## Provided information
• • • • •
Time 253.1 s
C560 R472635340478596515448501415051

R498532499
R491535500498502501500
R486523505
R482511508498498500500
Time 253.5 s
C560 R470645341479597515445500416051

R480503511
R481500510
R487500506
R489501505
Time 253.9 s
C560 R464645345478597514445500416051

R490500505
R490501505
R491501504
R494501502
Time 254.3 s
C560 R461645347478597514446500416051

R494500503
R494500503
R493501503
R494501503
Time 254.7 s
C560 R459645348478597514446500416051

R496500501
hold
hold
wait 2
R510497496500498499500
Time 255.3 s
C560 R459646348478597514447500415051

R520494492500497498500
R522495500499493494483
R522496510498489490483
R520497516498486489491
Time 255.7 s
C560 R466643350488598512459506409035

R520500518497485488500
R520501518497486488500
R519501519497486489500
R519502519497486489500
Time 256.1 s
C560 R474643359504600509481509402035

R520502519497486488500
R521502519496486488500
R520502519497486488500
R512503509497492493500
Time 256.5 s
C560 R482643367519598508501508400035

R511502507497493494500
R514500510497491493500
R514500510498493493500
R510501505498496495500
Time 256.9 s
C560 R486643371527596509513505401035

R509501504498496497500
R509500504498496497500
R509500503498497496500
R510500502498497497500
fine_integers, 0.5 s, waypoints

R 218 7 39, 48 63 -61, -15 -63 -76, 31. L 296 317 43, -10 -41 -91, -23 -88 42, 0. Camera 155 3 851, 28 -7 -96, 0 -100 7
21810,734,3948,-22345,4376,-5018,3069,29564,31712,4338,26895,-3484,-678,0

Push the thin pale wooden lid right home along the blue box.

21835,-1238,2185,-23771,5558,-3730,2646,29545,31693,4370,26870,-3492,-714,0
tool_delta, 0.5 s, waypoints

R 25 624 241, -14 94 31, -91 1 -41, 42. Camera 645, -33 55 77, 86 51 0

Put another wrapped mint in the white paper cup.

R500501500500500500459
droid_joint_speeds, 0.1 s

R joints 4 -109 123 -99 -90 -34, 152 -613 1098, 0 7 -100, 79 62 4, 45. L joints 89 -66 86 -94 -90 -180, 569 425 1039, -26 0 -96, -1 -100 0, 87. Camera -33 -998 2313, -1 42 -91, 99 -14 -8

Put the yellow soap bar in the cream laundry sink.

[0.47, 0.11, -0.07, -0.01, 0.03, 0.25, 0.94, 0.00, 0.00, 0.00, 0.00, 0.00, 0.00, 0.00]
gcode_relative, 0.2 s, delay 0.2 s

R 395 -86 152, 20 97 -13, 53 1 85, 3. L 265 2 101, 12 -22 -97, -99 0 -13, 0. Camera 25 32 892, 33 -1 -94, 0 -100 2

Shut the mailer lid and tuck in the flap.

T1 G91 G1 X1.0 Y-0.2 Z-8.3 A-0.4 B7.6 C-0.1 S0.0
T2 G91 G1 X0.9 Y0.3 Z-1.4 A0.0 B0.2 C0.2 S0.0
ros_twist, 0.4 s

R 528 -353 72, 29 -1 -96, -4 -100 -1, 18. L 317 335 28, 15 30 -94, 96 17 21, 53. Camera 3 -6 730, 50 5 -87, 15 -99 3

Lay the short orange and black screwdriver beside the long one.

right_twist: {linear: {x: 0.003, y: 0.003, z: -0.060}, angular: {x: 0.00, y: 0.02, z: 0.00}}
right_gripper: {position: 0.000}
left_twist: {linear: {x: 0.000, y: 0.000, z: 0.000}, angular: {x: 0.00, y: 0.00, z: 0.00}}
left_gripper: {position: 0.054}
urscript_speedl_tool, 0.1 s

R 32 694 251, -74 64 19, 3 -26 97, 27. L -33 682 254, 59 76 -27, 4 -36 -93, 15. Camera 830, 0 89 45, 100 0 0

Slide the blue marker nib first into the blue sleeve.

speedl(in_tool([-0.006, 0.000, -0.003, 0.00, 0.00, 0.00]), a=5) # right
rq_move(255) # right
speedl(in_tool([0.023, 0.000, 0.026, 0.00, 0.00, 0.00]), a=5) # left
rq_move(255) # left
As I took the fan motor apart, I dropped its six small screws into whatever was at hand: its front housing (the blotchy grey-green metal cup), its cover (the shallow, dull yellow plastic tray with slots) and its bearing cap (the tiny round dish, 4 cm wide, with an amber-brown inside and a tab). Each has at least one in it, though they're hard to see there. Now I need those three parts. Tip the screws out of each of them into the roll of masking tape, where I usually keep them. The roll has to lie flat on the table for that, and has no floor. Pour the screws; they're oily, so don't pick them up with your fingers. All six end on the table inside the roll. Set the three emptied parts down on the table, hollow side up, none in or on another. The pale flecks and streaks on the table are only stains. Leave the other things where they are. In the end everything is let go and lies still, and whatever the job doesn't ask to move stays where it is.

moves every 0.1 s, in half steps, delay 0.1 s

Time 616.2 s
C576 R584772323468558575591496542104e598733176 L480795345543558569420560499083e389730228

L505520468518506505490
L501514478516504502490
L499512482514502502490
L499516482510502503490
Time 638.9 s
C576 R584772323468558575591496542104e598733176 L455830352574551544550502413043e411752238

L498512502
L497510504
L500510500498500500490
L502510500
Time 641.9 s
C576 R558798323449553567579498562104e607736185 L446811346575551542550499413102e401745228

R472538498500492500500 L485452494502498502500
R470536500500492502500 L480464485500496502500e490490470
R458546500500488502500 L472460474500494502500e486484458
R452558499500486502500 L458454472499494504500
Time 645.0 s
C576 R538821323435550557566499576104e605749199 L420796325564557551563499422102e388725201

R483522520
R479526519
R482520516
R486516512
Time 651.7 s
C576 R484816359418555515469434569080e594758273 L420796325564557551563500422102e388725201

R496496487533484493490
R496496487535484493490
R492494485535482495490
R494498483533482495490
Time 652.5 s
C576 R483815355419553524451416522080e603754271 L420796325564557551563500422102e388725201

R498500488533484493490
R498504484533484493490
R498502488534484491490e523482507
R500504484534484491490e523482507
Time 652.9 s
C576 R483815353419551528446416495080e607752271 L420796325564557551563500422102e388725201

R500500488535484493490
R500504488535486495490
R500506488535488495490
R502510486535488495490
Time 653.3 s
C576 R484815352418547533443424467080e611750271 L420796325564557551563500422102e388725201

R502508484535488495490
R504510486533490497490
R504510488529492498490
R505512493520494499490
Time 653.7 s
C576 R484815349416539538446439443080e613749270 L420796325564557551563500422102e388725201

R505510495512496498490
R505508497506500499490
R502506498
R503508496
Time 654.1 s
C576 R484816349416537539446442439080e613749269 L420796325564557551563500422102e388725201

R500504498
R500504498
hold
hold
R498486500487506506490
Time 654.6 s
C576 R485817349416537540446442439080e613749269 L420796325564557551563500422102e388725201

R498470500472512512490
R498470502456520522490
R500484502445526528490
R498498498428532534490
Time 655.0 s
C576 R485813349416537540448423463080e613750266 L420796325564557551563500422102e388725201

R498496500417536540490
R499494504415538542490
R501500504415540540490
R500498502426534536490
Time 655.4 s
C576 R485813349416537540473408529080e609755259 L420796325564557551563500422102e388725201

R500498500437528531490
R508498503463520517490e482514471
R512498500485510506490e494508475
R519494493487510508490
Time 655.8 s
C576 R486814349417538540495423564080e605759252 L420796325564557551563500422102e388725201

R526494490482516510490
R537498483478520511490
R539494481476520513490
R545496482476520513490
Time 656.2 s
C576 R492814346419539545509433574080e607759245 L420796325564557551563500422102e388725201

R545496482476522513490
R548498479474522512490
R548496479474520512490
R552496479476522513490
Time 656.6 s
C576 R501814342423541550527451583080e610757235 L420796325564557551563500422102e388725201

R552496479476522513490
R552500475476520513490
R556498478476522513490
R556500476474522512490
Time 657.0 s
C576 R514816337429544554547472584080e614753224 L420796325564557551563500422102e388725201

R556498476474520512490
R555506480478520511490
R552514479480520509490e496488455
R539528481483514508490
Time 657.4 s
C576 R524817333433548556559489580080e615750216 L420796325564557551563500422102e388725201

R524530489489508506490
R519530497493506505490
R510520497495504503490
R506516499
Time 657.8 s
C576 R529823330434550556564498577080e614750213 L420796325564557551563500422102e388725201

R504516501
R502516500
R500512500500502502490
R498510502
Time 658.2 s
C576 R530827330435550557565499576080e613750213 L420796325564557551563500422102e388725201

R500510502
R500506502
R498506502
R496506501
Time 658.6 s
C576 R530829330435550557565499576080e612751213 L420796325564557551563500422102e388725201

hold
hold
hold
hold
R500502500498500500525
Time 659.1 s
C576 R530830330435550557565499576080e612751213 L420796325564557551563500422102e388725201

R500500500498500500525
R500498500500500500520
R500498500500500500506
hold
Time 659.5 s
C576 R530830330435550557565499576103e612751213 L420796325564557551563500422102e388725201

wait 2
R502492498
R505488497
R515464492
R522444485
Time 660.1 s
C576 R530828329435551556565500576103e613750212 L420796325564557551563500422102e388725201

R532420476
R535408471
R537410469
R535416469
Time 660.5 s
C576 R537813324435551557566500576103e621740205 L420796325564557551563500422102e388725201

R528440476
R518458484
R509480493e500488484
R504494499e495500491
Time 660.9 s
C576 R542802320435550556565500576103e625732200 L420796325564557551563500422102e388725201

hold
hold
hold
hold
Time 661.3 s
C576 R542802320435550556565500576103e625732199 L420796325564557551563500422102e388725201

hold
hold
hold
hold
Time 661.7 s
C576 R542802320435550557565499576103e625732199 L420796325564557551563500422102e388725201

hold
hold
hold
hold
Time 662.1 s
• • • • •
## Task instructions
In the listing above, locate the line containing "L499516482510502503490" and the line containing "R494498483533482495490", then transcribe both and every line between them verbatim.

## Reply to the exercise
L499516482510502503490
Time 638.9 s
C576 R584772323468558575591496542104e598733176 L455830352574551544550502413043e411752238

L498512502
L497510504
L500510500498500500490
L502510500
Time 641.9 s
C576 R558798323449553567579498562104e607736185 L446811346575551542550499413102e401745228

R472538498500492500500 L485452494502498502500
R470536500500492502500 L480464485500496502500e490490470
R458546500500488502500 L472460474500494502500e486484458
R452558499500486502500 L458454472499494504500
Time 645.0 s
C576 R538821323435550557566499576104e605749199 L420796325564557551563499422102e388725201

R483522520
R479526519
R482520516
R486516512
Time 651.7 s
C576 R484816359418555515469434569080e594758273 L420796325564557551563500422102e388725201

R496496487533484493490
R496496487535484493490
R492494485535482495490
R494498483533482495490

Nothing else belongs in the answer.